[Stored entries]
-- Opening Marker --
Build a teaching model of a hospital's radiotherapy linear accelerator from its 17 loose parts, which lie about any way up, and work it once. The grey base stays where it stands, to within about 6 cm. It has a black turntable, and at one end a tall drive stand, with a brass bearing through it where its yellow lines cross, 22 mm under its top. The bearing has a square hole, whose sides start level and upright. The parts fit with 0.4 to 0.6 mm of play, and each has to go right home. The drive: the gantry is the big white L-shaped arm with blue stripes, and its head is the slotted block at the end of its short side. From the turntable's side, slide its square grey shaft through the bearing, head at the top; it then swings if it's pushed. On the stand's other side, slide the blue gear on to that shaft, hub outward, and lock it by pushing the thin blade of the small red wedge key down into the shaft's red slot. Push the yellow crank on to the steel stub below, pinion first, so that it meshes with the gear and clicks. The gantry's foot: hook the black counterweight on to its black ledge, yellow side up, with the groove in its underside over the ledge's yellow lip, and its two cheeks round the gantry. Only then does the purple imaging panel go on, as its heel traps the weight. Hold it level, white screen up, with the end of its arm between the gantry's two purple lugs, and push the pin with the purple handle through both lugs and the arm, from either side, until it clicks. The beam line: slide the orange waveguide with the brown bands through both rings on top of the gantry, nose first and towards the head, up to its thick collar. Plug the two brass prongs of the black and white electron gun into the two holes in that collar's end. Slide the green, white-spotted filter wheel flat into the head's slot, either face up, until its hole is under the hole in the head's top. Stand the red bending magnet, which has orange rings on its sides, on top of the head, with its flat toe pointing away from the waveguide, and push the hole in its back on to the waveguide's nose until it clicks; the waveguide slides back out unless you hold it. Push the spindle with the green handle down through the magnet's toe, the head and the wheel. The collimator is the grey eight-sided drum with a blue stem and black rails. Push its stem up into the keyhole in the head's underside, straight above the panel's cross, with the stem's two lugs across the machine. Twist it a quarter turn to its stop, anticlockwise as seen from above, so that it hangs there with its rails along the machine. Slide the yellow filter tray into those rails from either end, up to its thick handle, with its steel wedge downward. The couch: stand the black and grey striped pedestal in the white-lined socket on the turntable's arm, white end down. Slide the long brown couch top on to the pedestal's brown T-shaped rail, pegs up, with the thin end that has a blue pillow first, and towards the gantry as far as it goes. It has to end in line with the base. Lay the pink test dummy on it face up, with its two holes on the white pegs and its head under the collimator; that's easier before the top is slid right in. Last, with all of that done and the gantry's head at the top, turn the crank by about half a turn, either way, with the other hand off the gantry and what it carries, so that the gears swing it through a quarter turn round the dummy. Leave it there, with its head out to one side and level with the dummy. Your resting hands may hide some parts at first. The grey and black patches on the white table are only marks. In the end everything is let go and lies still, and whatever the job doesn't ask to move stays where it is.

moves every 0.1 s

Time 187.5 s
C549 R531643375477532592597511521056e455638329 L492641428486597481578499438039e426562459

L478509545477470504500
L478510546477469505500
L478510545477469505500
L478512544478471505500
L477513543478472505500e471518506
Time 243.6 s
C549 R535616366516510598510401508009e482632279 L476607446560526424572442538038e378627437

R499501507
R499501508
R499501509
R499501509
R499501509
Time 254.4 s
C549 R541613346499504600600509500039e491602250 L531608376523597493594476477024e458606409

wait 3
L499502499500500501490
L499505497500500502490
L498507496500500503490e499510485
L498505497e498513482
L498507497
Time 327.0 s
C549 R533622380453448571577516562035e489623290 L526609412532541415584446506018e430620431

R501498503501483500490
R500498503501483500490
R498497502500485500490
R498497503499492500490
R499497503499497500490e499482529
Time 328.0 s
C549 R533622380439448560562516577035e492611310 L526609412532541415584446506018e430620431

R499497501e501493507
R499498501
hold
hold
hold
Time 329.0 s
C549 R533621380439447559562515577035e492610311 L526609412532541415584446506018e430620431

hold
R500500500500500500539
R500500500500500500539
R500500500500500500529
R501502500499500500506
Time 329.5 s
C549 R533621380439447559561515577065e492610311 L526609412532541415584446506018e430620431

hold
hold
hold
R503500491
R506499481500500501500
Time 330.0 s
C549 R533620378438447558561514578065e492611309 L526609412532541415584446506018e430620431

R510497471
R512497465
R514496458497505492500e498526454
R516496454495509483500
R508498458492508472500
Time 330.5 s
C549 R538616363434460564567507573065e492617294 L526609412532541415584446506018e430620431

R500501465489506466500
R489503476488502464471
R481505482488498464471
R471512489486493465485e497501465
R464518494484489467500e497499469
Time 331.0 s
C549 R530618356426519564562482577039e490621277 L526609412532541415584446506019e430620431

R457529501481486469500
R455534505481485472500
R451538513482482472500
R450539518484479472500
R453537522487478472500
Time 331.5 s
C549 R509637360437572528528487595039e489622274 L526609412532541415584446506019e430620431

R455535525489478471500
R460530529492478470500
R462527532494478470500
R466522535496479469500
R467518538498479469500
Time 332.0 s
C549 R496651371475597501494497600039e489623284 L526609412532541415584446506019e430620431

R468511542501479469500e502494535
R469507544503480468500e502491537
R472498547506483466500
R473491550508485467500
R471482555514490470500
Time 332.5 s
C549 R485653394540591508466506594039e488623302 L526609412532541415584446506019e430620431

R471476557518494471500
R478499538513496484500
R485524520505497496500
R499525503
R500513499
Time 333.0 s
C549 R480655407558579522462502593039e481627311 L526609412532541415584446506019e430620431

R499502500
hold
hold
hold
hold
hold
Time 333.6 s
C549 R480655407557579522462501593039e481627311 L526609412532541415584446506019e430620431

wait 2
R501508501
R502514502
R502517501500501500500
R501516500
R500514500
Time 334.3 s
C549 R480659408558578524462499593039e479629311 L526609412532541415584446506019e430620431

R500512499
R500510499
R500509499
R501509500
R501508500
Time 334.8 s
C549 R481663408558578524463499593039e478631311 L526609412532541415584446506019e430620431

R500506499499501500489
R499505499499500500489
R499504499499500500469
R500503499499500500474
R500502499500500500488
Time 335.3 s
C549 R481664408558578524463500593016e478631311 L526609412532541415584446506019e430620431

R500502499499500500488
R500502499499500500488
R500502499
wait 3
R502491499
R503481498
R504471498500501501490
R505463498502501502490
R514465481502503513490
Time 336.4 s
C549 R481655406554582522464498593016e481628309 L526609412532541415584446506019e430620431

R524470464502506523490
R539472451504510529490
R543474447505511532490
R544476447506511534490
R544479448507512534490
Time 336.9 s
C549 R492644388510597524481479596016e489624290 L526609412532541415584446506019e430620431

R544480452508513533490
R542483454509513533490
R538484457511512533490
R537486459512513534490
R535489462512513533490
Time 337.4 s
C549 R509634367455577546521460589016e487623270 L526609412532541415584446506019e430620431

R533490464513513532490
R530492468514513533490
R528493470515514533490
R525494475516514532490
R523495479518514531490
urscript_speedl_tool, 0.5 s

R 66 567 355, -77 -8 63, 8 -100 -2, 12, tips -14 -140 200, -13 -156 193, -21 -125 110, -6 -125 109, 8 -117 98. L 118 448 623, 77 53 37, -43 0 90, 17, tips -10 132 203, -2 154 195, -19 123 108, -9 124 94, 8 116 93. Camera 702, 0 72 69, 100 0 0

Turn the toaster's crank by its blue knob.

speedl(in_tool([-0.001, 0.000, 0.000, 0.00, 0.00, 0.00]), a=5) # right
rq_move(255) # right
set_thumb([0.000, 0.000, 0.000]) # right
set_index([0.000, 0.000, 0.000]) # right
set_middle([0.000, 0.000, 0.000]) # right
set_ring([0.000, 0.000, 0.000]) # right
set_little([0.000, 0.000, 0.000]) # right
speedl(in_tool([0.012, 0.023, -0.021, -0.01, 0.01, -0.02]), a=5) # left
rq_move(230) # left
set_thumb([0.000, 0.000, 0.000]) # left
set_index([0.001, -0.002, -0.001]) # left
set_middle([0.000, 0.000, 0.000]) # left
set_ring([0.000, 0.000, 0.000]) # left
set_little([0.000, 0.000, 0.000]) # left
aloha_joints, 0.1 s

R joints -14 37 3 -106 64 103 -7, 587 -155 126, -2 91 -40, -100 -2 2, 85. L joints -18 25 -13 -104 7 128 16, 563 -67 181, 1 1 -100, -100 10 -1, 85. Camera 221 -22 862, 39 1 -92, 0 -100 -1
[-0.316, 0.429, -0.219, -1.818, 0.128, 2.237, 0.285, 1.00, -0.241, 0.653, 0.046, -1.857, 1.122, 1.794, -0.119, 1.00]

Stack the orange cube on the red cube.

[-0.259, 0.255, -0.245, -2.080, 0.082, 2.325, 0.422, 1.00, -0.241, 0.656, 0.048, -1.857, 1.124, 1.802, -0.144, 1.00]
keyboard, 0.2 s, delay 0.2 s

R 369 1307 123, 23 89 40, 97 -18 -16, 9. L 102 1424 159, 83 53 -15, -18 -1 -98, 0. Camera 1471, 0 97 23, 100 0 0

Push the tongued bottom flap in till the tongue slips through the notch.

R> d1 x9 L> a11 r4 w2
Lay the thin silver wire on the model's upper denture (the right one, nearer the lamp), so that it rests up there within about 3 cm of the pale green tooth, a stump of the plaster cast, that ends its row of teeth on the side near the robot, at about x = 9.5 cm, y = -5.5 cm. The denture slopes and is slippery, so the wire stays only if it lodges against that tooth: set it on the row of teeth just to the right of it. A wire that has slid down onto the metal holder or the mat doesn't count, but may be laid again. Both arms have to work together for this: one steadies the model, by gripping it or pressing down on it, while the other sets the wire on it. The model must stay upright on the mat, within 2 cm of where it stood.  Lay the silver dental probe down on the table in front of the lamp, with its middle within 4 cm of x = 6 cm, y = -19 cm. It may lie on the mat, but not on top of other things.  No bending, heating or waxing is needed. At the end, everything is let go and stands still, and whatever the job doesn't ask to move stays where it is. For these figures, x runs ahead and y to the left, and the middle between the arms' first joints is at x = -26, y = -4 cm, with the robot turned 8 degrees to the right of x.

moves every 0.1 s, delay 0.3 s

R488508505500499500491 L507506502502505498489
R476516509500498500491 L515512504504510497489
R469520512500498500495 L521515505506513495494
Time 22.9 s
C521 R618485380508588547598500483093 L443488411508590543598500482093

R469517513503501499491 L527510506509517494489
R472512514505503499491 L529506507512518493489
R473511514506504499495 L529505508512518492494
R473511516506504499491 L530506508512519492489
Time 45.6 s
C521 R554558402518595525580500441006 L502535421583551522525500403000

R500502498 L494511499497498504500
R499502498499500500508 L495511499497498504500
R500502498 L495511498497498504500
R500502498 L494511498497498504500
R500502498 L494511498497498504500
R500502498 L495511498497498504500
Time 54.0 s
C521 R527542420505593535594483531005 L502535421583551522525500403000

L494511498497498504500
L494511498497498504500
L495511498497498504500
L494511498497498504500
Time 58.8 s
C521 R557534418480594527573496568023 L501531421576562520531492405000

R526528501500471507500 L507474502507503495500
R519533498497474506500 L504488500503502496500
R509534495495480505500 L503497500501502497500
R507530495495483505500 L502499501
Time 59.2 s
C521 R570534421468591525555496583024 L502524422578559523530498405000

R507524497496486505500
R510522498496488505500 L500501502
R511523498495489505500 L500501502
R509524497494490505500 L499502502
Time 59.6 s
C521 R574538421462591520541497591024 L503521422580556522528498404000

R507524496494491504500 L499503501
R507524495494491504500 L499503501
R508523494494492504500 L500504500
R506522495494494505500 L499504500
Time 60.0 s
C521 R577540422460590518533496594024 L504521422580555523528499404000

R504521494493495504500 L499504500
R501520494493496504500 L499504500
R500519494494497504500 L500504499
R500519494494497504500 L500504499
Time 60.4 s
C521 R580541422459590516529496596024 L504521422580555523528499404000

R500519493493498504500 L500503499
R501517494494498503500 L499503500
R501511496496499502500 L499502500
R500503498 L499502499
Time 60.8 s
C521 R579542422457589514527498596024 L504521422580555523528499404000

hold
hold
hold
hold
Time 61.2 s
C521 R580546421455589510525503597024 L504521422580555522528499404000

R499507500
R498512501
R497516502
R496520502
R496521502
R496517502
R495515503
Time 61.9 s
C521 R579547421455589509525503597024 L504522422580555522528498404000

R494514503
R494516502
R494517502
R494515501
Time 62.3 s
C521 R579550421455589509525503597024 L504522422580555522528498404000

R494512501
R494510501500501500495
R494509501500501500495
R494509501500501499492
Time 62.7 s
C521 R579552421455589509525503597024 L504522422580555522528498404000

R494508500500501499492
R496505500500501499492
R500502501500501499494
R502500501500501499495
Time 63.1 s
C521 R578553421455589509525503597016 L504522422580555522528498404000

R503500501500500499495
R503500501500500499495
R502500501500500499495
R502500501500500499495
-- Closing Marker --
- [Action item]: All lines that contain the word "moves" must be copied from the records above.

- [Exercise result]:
moves every 0.1 s
moves every 0.1 s, delay 0.3 s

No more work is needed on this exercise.